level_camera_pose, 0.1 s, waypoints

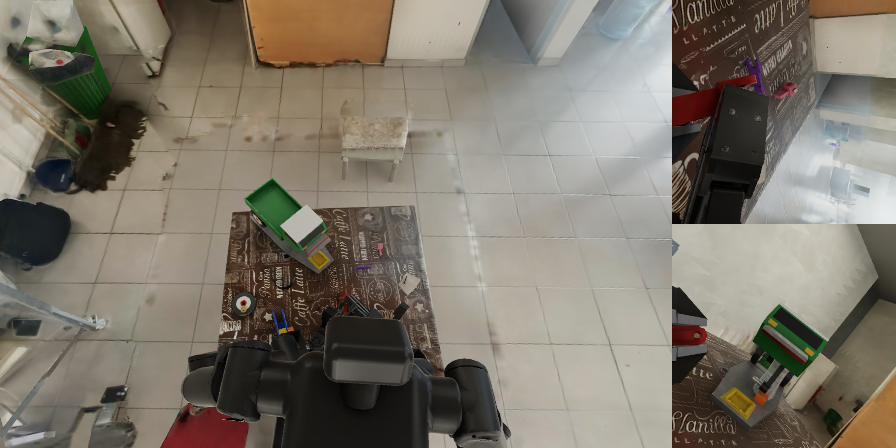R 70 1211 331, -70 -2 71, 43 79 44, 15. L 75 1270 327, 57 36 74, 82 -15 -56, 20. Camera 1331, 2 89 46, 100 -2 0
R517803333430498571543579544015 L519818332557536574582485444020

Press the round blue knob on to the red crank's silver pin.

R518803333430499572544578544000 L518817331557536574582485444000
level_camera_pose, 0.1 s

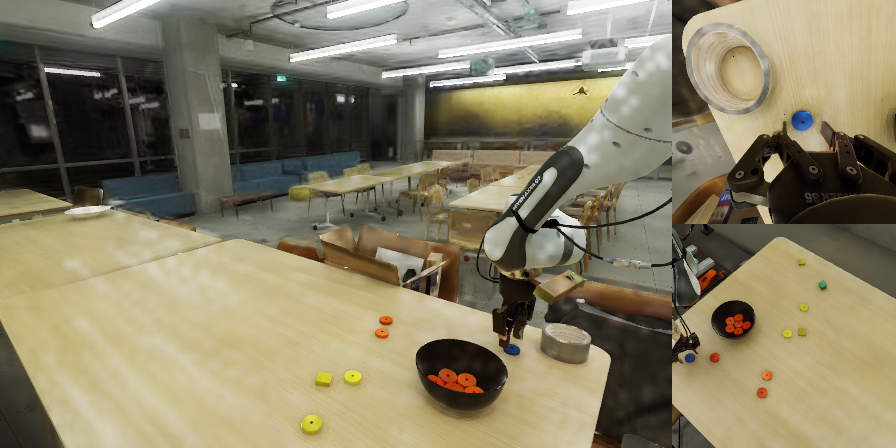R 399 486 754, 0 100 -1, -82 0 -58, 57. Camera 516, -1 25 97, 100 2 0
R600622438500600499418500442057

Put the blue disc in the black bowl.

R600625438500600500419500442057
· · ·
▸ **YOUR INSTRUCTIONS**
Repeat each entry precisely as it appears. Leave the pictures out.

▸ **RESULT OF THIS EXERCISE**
level_camera_pose, 0.1 s, waypoints

R 70 1211 331, -70 -2 71, 43 79 44, 15. L 75 1270 327, 57 36 74, 82 -15 -56, 20. Camera 1331, 2 89 46, 100 -2 0
R517803333430498571543579544015 L519818332557536574582485444020

Press the round blue knob on to the red crank's silver pin.

R518803333430499572544578544000 L518817331557536574582485444000
level_camera_pose, 0.1 s

R 399 486 754, 0 100 -1, -82 0 -58, 57. Camera 516, -1 25 97, 100 2 0
R600622438500600499418500442057

Put the blue disc in the black bowl.

R600625438500600500419500442057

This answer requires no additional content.